Author Topic: RK_Software_ON_E_95FC\Microsoft\Windows\CurrentVersion\  (Read 2086 times)

0 Members and 1 Guest are viewing this topic.

July 28, 2015, 03:29:59 pm

swids@sbcglobal.net

  • Newbie

  • Offline
  • *

  • 1
  • Reputation:
    0
    • View Profile
RK_Software_ON_E_95FC\Microsoft\Windows\CurrentVersion\
« on: July 28, 2015, 03:29:59 pm »
Hello,

Dell Inspiron 1545 notebook, running Windows 7 Home Premium SP1.
Suspecting malware or spyware, ran many scans.  Nothing of concern found, until I used RogueKiller.

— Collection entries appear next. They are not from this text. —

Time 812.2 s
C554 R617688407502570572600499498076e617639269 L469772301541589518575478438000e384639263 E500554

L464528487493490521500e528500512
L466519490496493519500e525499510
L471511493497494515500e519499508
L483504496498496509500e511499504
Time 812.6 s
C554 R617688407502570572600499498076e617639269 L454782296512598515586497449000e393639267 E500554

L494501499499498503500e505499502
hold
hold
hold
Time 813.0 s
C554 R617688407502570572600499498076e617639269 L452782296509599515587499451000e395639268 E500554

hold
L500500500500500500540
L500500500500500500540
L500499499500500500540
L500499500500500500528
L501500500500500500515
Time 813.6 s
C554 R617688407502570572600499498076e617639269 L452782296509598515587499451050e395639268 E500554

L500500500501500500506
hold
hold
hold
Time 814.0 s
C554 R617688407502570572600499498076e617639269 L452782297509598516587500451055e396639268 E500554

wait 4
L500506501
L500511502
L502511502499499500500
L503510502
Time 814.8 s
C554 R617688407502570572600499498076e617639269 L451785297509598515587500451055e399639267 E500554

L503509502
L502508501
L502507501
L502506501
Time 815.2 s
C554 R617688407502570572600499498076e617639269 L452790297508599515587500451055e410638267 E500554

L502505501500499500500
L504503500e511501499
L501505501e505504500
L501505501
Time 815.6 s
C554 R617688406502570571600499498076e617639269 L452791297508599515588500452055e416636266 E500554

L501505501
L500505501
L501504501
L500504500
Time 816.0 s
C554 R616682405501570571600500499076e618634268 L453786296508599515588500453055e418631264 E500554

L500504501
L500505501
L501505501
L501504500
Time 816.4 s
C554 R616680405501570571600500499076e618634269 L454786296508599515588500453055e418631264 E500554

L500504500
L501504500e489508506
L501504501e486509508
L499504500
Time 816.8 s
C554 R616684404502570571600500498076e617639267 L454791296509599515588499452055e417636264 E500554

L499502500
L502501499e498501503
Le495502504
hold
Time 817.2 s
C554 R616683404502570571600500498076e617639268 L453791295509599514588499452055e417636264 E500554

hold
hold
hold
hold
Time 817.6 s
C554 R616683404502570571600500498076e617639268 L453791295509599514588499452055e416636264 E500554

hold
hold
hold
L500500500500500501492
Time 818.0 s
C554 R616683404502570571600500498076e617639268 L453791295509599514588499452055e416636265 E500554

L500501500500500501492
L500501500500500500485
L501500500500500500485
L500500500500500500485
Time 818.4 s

Found 2 of these items in the Registry.  No other detections, neither by Rogue Killer nor Vipre, ESET or Kaspersky tools.
RK_Software_ON_E_95FC, so went into registry to look:
  Classes
  Microsoft
  ODBC
  Policies
and right below it, another key that was not detected as malware by anyone, yet it looks similar...
RK_Software_ON_E_D1AC
  ControlSet001
  RNG
  Select
  Setup


Here are the details of this one:

RK_Software_ON_E_95FC
  Microsoft
   Windows
    CurrentVersion
     Winlogon
        Userinit          Userinit.exe
        Shell              cmd.exe /k start cmd.exe
   


Questions:
Is this a false positive?
Should this be cause for alarm?  Is this a targeted attack?
Who is the author of this rare code?
Can I safely delete it?

Thanks,  M

Reply #1July 30, 2015, 06:33:26 pm

Curson

  • Global Moderator
  • Hero Member

  • Offline
  • *****

  • 2126
  • Reputation:
    77
    • View Profile
Re: RK_Software_ON_E_95FC\Microsoft\Windows\CurrentVersion\
« Reply #1 on: July 30, 2015, 06:33:26 pm »
Hi  swidshatsbcglobal.net,

Welcome to Adlice.com Forum.

RK_Software are hives from external disks loaded by RogueKiller during a scan.
They are perfectly legit but you could remove them if you want.

Regards.

Reply #2August 08, 2015, 05:48:30 pm

Tigzy

  • Administrator
  • Hero Member

  • Offline
  • *****

  • 766
  • Reputation:
    91
  • Personal Text
    Owner, Adlice Software
    • View Profile
    • Adlice Software
Re: RK_Software_ON_E_95FC\Microsoft\Windows\CurrentVersion\
« Reply #2 on: August 08, 2015, 05:48:30 pm »
Hello,
@Curson, looks more like a bug to me. I've already seen that.

@swds, could you provide full scan report with that detection please?